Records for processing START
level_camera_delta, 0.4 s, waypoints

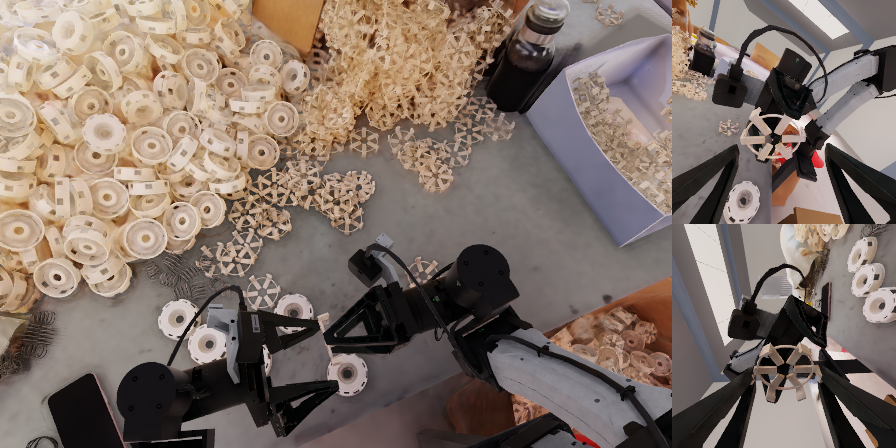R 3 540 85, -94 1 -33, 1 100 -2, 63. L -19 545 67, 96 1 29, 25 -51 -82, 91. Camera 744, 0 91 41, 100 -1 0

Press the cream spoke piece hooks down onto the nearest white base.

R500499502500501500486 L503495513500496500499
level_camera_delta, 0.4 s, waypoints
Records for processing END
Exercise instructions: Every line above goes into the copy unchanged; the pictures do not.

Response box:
level_camera_delta, 0.4 s, waypoints

R 3 540 85, -94 1 -33, 1 100 -2, 63. L -19 545 67, 96 1 29, 25 -51 -82, 91. Camera 744, 0 91 41, 100 -1 0

Press the cream spoke piece hooks down onto the nearest white base.

R500499502500501500486 L503495513500496500499
level_camera_delta, 0.4 s, waypoints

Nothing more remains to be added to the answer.